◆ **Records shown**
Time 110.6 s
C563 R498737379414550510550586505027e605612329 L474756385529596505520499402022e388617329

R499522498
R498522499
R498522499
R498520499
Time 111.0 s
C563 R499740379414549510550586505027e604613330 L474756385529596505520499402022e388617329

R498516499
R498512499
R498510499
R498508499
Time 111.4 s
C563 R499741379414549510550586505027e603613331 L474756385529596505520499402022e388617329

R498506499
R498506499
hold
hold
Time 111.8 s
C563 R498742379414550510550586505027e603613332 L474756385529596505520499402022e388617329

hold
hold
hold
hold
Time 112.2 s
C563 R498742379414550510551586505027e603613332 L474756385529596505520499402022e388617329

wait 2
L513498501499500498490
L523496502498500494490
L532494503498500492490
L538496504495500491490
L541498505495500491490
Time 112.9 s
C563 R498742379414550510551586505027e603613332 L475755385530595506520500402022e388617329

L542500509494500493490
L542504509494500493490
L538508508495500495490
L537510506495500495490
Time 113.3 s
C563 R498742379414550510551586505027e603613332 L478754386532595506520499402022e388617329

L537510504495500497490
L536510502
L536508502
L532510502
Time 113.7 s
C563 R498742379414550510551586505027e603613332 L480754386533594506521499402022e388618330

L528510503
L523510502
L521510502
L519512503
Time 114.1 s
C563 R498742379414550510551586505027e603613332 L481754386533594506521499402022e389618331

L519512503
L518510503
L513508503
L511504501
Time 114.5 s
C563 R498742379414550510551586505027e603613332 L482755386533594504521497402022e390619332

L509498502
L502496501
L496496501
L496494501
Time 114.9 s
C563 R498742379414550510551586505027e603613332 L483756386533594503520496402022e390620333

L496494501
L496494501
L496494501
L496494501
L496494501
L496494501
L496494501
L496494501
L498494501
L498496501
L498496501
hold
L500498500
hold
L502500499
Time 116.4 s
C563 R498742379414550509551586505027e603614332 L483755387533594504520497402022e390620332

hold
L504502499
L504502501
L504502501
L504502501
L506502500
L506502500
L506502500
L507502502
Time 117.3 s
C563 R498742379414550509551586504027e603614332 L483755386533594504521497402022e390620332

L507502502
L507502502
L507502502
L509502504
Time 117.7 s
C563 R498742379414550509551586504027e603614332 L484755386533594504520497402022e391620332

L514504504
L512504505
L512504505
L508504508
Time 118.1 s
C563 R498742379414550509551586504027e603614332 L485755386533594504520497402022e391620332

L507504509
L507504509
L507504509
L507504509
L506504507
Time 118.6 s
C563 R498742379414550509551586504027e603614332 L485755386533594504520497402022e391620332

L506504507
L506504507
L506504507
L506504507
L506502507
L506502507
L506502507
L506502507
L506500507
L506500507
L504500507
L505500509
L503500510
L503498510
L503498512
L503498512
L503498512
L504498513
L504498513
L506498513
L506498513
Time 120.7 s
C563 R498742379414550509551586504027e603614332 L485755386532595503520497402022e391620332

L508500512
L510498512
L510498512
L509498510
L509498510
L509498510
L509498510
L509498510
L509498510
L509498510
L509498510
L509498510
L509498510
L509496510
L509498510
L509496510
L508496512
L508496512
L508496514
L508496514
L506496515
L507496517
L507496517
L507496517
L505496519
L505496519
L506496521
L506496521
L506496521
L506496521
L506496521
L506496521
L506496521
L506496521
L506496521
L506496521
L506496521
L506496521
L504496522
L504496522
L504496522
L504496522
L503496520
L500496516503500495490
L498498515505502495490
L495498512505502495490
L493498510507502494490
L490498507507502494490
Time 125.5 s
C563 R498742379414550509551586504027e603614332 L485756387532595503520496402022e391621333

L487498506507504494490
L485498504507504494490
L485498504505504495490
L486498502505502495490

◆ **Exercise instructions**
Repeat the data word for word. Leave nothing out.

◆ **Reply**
Time 110.6 s
C563 R498737379414550510550586505027e605612329 L474756385529596505520499402022e388617329

R499522498
R498522499
R498522499
R498520499
Time 111.0 s
C563 R499740379414549510550586505027e604613330 L474756385529596505520499402022e388617329

R498516499
R498512499
R498510499
R498508499
Time 111.4 s
C563 R499741379414549510550586505027e603613331 L474756385529596505520499402022e388617329

R498506499
R498506499
hold
hold
Time 111.8 s
C563 R498742379414550510550586505027e603613332 L474756385529596505520499402022e388617329

hold
hold
hold
hold
Time 112.2 s
C563 R498742379414550510551586505027e603613332 L474756385529596505520499402022e388617329

wait 2
L513498501499500498490
L523496502498500494490
L532494503498500492490
L538496504495500491490
L541498505495500491490
Time 112.9 s
C563 R498742379414550510551586505027e603613332 L475755385530595506520500402022e388617329

L542500509494500493490
L542504509494500493490
L538508508495500495490
L537510506495500495490
Time 113.3 s
C563 R498742379414550510551586505027e603613332 L478754386532595506520499402022e388617329

L537510504495500497490
L536510502
L536508502
L532510502
Time 113.7 s
C563 R498742379414550510551586505027e603613332 L480754386533594506521499402022e388618330

L528510503
L523510502
L521510502
L519512503
Time 114.1 s
C563 R498742379414550510551586505027e603613332 L481754386533594506521499402022e389618331

L519512503
L518510503
L513508503
L511504501
Time 114.5 s
C563 R498742379414550510551586505027e603613332 L482755386533594504521497402022e390619332

L509498502
L502496501
L496496501
L496494501
Time 114.9 s
C563 R498742379414550510551586505027e603613332 L483756386533594503520496402022e390620333

L496494501
L496494501
L496494501
L496494501
L496494501
L496494501
L496494501
L496494501
L498494501
L498496501
L498496501
hold
L500498500
hold
L502500499
Time 116.4 s
C563 R498742379414550509551586505027e603614332 L483755387533594504520497402022e390620332

hold
L504502499
L504502501
L504502501
L504502501
L506502500
L506502500
L506502500
L507502502
Time 117.3 s
C563 R498742379414550509551586504027e603614332 L483755386533594504521497402022e390620332

L507502502
L507502502
L507502502
L509502504
Time 117.7 s
C563 R498742379414550509551586504027e603614332 L484755386533594504520497402022e391620332

L514504504
L512504505
L512504505
L508504508
Time 118.1 s
C563 R498742379414550509551586504027e603614332 L485755386533594504520497402022e391620332

L507504509
L507504509
L507504509
L507504509
L506504507
Time 118.6 s
C563 R498742379414550509551586504027e603614332 L485755386533594504520497402022e391620332

L506504507
L506504507
L506504507
L506504507
L506502507
L506502507
L506502507
L506502507
L506500507
L506500507
L504500507
L505500509
L503500510
L503498510
L503498512
L503498512
L503498512
L504498513
L504498513
L506498513
L506498513
Time 120.7 s
C563 R498742379414550509551586504027e603614332 L485755386532595503520497402022e391620332

L508500512
L510498512
L510498512
L509498510
L509498510
L509498510
L509498510
L509498510
L509498510
L509498510
L509498510
L509498510
L509498510
L509496510
L509498510
L509496510
L508496512
L508496512
L508496514
L508496514
L506496515
L507496517
L507496517
L507496517
L505496519
L505496519
L506496521
L506496521
L506496521
L506496521
L506496521
L506496521
L506496521
L506496521
L506496521
L506496521
L506496521
L506496521
L504496522
L504496522
L504496522
L504496522
L503496520
L500496516503500495490
L498498515505502495490
L495498512505502495490
L493498510507502494490
L490498507507502494490
Time 125.5 s
C563 R498742379414550509551586504027e603614332 L485756387532595503520496402022e391621333

L487498506507504494490
L485498504507504494490
L485498504505504495490
L486498502505502495490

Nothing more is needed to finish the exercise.